• November 15, 2024
Laporan Bank Dunia menunjukkan ‘kesenjangan besar’ dalam sistem pelacakan utang negara-negara miskin

Laporan Bank Dunia menunjukkan ‘kesenjangan besar’ dalam sistem pelacakan utang negara-negara miskin

Ini adalah ringkasan yang dibuat oleh AI, yang mungkin memiliki kesalahan. Untuk konteksnya, selalu rujuk artikel selengkapnya.

Bank Dunia menemukan bahwa perkiraan utang bisa turun sebanyak 30% dari produk domestik bruto suatu negara

Sistem yang ada untuk melacak utang negara di negara-negara termiskin tidak memadai dan menyembunyikan utang tersembunyi, dan negara-negara tersebut kemungkinan besar berhutang jauh lebih besar dari perkiraan saat ini, kata Carmen Reinhart, kepala ekonom Bank Dunia.

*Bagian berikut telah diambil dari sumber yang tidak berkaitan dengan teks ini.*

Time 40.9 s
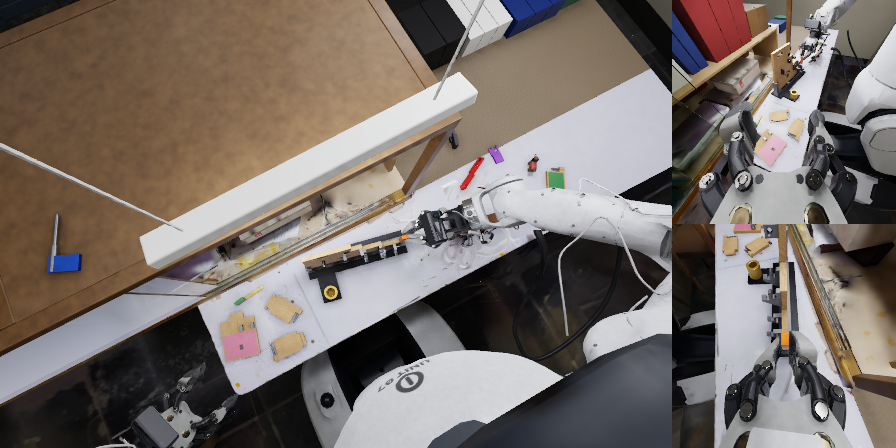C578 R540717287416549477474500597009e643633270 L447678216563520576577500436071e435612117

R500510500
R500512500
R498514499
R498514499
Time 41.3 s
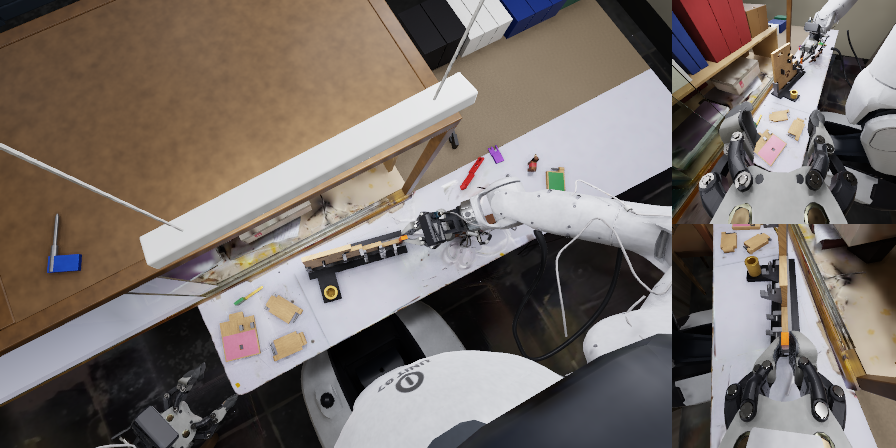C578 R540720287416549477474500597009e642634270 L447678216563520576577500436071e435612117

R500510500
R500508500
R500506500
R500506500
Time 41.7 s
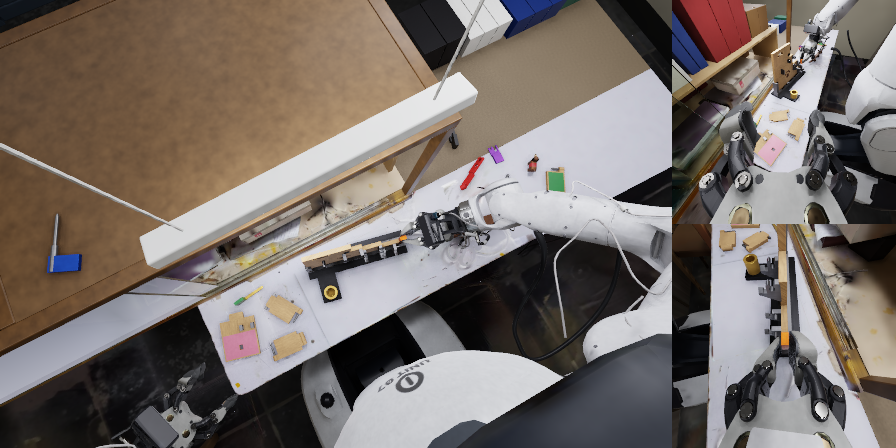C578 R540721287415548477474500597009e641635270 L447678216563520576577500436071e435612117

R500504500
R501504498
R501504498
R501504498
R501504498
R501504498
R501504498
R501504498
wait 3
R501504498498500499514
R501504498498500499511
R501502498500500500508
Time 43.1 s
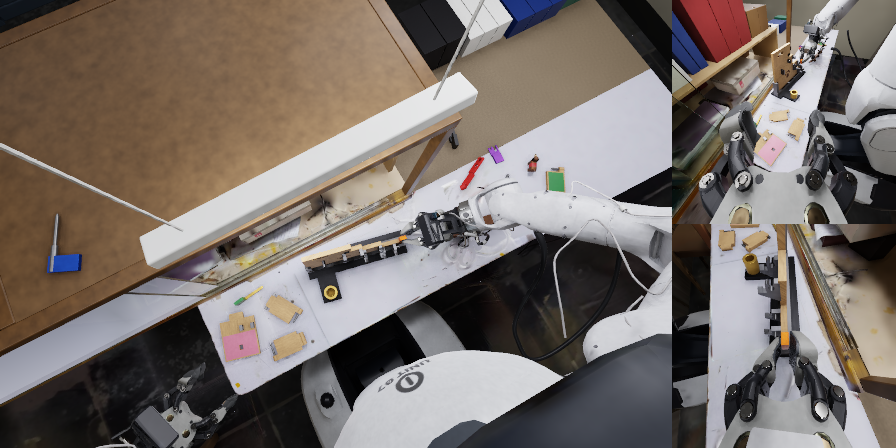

Bank pembangunan multilateral ini merilis penilaian komprehensif pertama terhadap sistem pemantauan utang global dan nasional pada hari Rabu, 10 November, dan mengatakan bahwa pihaknya menemukan “kesenjangan besar” dalam kemampuan untuk melacak berapa banyak utang masing-masing negara – dan kepada siapa.

Basis data yang campur aduk saat ini – dengan standar dan definisi yang berbeda-beda – berarti bahwa perkiraan utang dapat turun sebanyak 30% dari produk domestik bruto suatu negara, menurut laporan tersebut, dan mencatat bahwa 40% negara-negara berpenghasilan rendah tidak memiliki data mengenai hal tersebut. utang negara mereka selama lebih dari dua tahun.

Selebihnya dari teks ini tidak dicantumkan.